Artemisinin and its derivatives exhibit a high activity against a range of cancer cell types both in vitro and in vivo. In clinical practice, platinum-based anti-cancer chemotherapy is widely used to treat tumors. However, a large proportion of patients receiving these treatments will relapse because of metastasis and drug resistance. The purpose of this study is to explore the combinational anti-metastatic effect of platinum-based drugs and dihydroartemisinin (DHA). Both DDP and oxaliplatin (OXA) at low doses could induce epithelial-mesenchymal transition (EMT) in HCC. Meanwhile, co-administration of DHA could enhance DDP and OXA chemosensitivity in HCC and reverse drug resistance. DHA reversed the morphological changes induced by DDP or OXA and reversed the changes in EMT biomarkers induced by DDP and OXA in HCC in vitro and in vivo via AKT-Snail signaling. DHA significantly increased platinum-based drug sensitivity and suppressed EMT induced by platinum-based drugs via AKT-Snail signaling in HCC. DHA is expected to become the new adjuvant for chemotherapy.

Sesquiterpene binding Gly-Leu-Ser/Lys-"co-adaptation pocket" to inhibit lung cancer cell epithelial-mesenchymal transition.

Sesquiterpene lactones (SL) have a wide range of applications in anti-tumor and anti-inflammatory therapy. However, the pharmacological mechanism of such substances is not clear. In this study, parthenolide (PTL) was used as an example to explore the anti-tumor effect of natural molecules and their common mechanism. We showed that PTL inhibited the proliferation and migration by reverse EMT via the ERK2/NF-κB/Snail pathway in vivo and in vitro. Interestingly, Multiple potential targets of PTL contain a Gly-Leu-Ser/Lys-"co-adaptation pocket". This inspiring us analogies of PTL may also bind to these target proteins and play a similar function. Significantly, the Concept of co-adaptation pocket may help to increase the selectivity of drug research and development.

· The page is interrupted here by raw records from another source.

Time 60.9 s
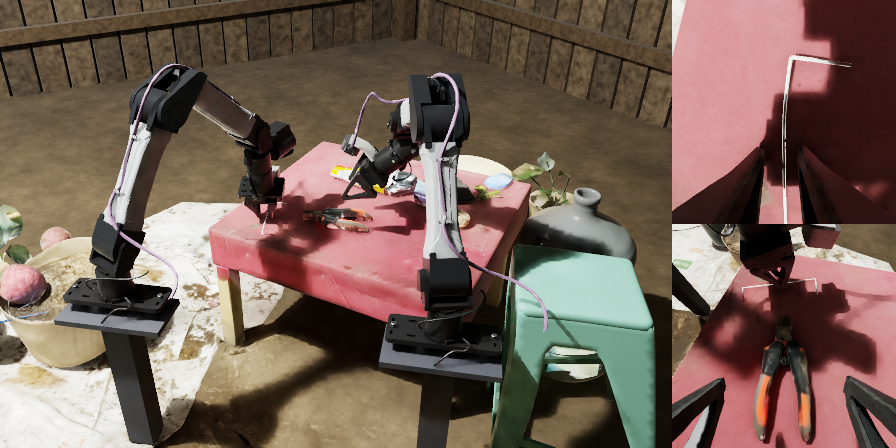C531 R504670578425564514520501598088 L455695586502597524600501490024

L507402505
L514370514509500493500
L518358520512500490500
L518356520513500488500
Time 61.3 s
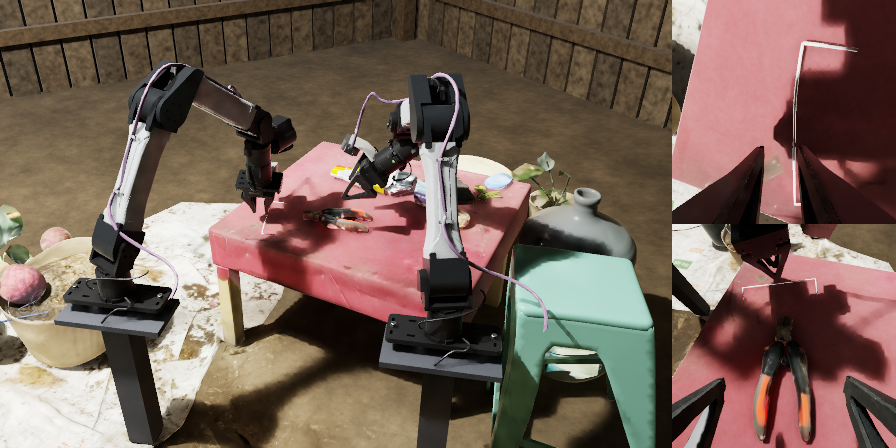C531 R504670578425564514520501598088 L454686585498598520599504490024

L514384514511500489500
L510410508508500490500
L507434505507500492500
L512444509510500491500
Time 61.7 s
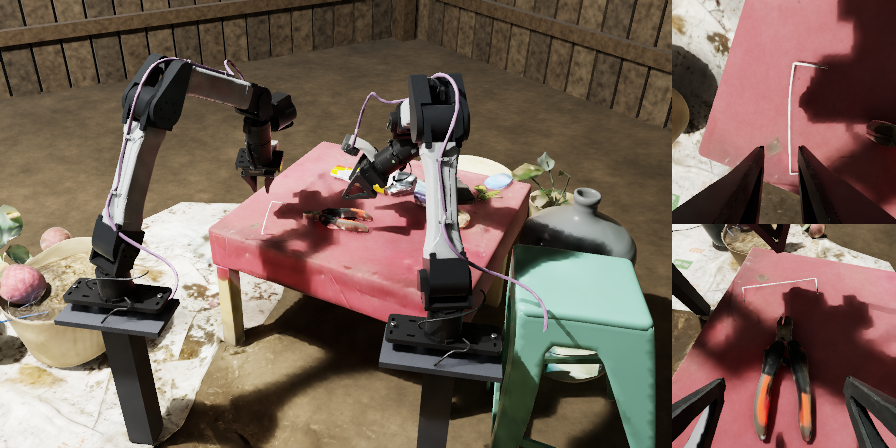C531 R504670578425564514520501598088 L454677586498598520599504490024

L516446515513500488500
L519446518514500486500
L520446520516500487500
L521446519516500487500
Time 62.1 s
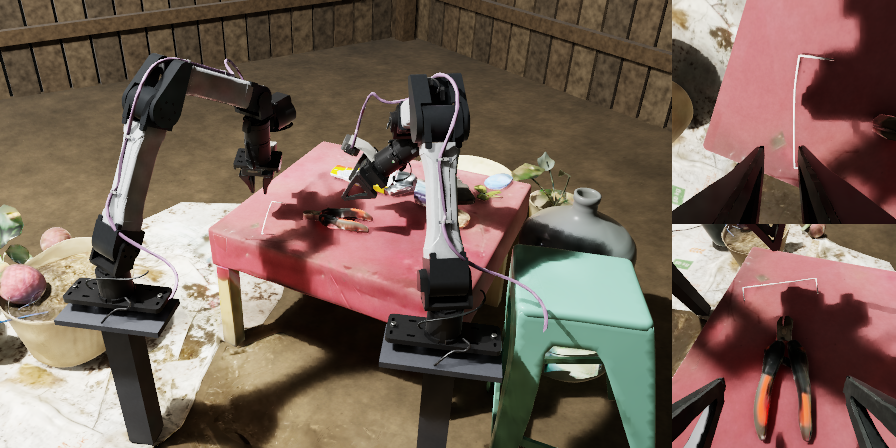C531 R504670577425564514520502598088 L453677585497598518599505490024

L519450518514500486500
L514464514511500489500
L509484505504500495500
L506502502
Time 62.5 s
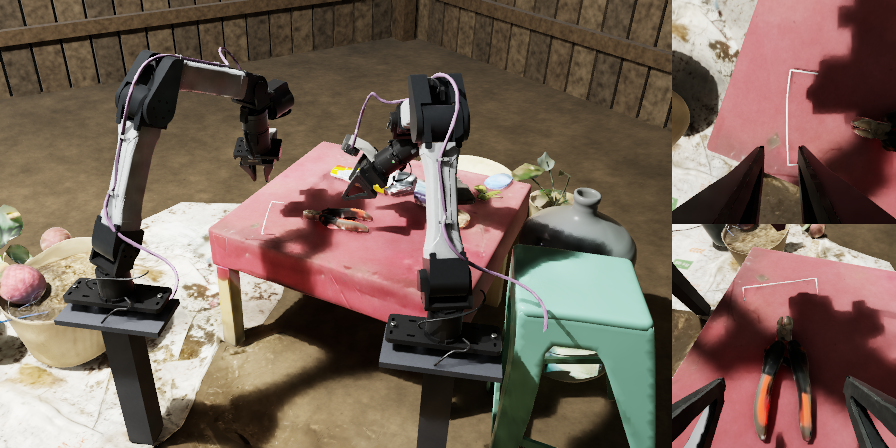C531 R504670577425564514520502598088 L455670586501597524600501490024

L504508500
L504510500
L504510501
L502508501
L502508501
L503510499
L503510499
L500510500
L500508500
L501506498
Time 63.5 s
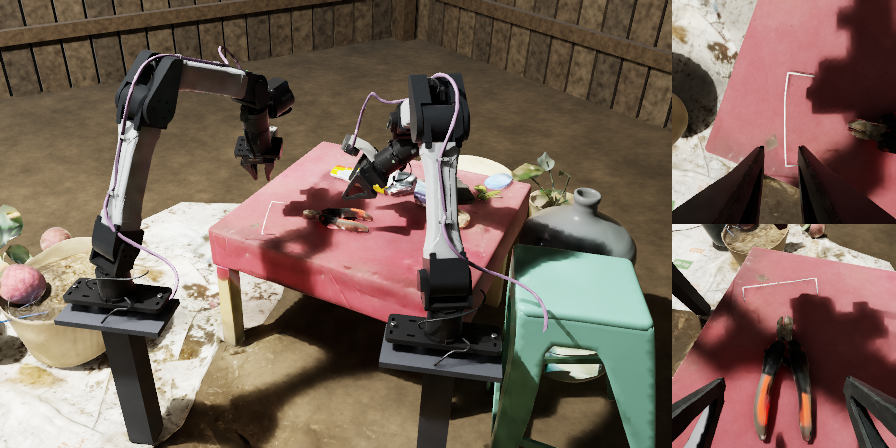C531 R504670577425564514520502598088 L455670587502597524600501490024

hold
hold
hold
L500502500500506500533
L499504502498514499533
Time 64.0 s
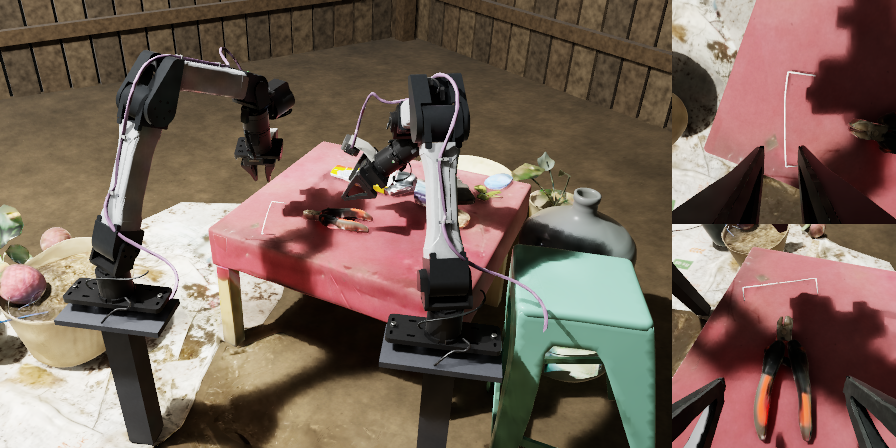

Dihydroartemisinin attenuates autoimmune thyroiditis by inhibiting the CXCR3/PI3K/AKT/NF-κB signaling pathway.

Dihydroartemisinin (DHA) is the first generation of naturally occurring artemisinin derivatives with antimalarial activity. Recent research showed that this drug also features immunosuppressive and anti-inflammatory properties. Autoimmune thyroiditis (AIT) is a common organ-specific autoimmune disease with no available effective drug treatment. In this study, we investigated effects of DHA on AIT in vitro and in vivo. Results showed that DHA can visibly reduce antithyroglobulin antibody and thyroid peroxidase antibody levels and regulate T helper cells (Th) 1/Th2 imbalance of experimental AIT mice. DHA also dose-dependently suppressed proliferation of lymphocytes induced by lipopolysaccharide and concanavalin A. DHA inhibited binding of C-X-C chemokine ligand 10 (CXCL10) and its receptor (C-X-C motif) receptor 3 (CXCR3), thus inhibiting calcium flow. DHA can also reduce expression levels of PI3-kinase (PI3K), p-PI3K, protein kinase B (AKT), p-AKT, nuclear factor (NF)-κB/p65, and p-NF-κB/p65. In conclusion, DHA may serve as treatment drug for AIT by inhibiting the CXCR3/PI3K/AKT/NF-kB signaling pathway.